Build resilient systems at scale
28–30 October 2015 • Amsterdam, The Netherlands

Alert overload: How to adopt a microservices architecture without being overwhelmed with noise

Sarah Wells (Financial Times)
13:45–14:25 Thursday, 29/10/2015
Location: Emerald Room
Average rating: ****.
(4.44, 39 ratings)
Slides:   1-PDF 

Prerequisite Knowledge

Attendees will be getting started with microservices or thinking about doing it, so with an understanding of what they are and why they can work. Some knowledge of the sorts of tools used for alerting and monitoring (e.g. Splunk, nagios) would be good.

Description

Microservices can be a great way to work: the services are simple, you can use the right technology for the job, and deployments become smaller and less risky. Unfortunately, other things become more complex. You probably took some time to work out how you were going to quickly spin up, deploy, and run new services, infrastructure and deployment automation, for example.

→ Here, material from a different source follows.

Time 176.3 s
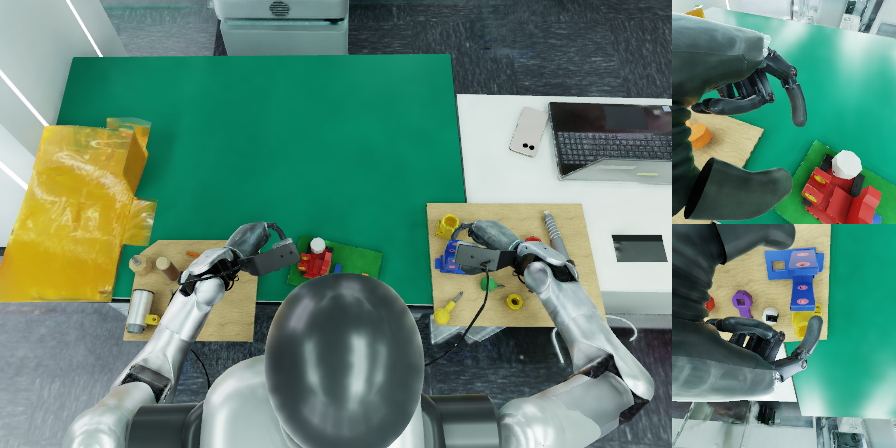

But did the rest of your thinking about what “done” means catch up? Are you still setting up alerts, run books, and monitoring for each microservice as though it was a monolith?

Six months into building a new microservices architecture, we had 25 microservices, each in three environments, some with multiple datacentres, and we’d got to the point where an underlying network issue could mean 20 people each getting 10000 alert emails overnight. With that volume, you can’t pick out the important stuff. In fact, your inbox is unusable, or you have everything filtered away where you’ll never see it.

Furthermore, you have information radiators all over the place, but there’s always something flashing or the wrong colour. You can spend the whole day moving from one attention-grabbing screen to another. So how do you get yourselves out of that mess and regain control of your inbox and your time?

First, you have to work out what’s important, and then you have to ruthlessly narrow down on that. You need to be able to see just the things you need to take action on, in a way that tells you exactly what you need to do. I’ll share how a team at the Financial Times did this and some tips and tricks.

Photo of Sarah Wells

Sarah Wells

Financial Times

Sarah Wells is the technical director for operations and reliability at the Financial Times. Her teams build operational and developer tooling and help engineering teams at the FT to support the systems they build, including coordination, communication and learning around major incidents. Previously, Sarah was a developer and tech lead for nearly 20 years. Building a new microservices-based system about five years ago led her to develop a deep interest in operability, observability, and DevOps—and learn a lot about containerization, Kubernetes, and Go in the process.